19 Février 2018
Demain, après avoir tué Amarelo, tu rentres à la maison et tu récites dix Je vous salue Marie et vingt Notre Père. Comme ça, je te garantis que tu seras pardonné." Ce jour d'octobre 1969, au coeur de la jungle amazonienne, dans l'état de Tocantins, au Brésil, Cicero Santanas explique à son nveau de 17 ans, Julio que ce n'est pas une si grande affaire de tuer quelqu'un. D'abord parce que si ce n'est pas lui qui s'en charge d'autres le feront. Et puis, question Dieu, avec des prières on s'en sort toujours. Julio, habitué à chasser pour manger, est un excellent tireur. Mais il est, heureusement, d'abord réticent. Puis, avec une énorme déception amoureuse et l'envie de gagner de l'argent, beaucoup d'argent, il se laisse tenter. Sa deuxième victime, bien involontaire, sera sous l'uniforme de la police militaire, une guerrillera... Au total, et jusqu'à mai 1987, il aura tué 492 personnes. Des hommes essentiellement mais aussi quelques femmes et parfois des jeunes adolescents.
Julio Santana n'est pas un personnage de fiction. C'est un authentique tueur à gages du centre du Brésil, rencontré par l'auteur, Klester Cavalcanti, grand reporter. Entre sa première conversation, en 1999 au téléphone, avec Julio Santana et l'écriture de ce livre, il aura fallu pas moins de sept années. Pour connaître sa vie, pour établir une confiance mais aussi pour vérifier. Ce qui fut fait auprès d'un homme politique, proche du président Lula dans les années 2000, mais arrêté et torturé dans les années 70 quand il appartenait au Parti Communiste.
492 confessions d'un tueur à gages prend des airs de roman parce que ce genre de vie est un roman, noir. Jamais condescendant, Cavalcanti ne fait pas de Julio un héros, un Tony Montana. Parce qu'il a eu du mal à s'accepter comme tueur. Parce qu'il est hanté par certaines scènes.
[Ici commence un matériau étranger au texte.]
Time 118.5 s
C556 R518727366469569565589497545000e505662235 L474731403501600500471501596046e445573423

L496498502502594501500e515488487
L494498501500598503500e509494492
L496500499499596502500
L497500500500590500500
Et par dessus tout parce que sa femme, la seule au courant de son secret, lui en veut terriblement de cette existence. L'auteur ne déroule pas la liste insupportable des assassinats mais montre comment un homme arrive à s'accommoder avec la morale et sa morale. C'est aussi le pays qui le permet. Vaste territoire, sauvage. Où on peut se débarrasser d'un corps dans le fleuve. Dans une mine d'or. Et puis c'est aussi un pays violent. Il y a une violence d'Etat assez présente et une corruption quasi généralisée. Julio Santana n'a été arrêté qu'une seule fois ! En 27 ans.
Sans être romance, le livre se lit comme un article extrêmement bien écrit ou un polar au style un peu convenu. C'est selon. En tout cas il se lit et la réalité de certaines scènes fait évidemment frémir. Ce témoignage exceptionnel est à placer aux côté des romans turbulents d'Edyr Augusto, une façon de se faire une idée plus sincère du Brésil, loin des clichés, de plages, de foot, de samba...
492 confessions d'un tueur à gages (trad.Hubert Tézenas), ed. Métailié, 214 pages, 18 euros.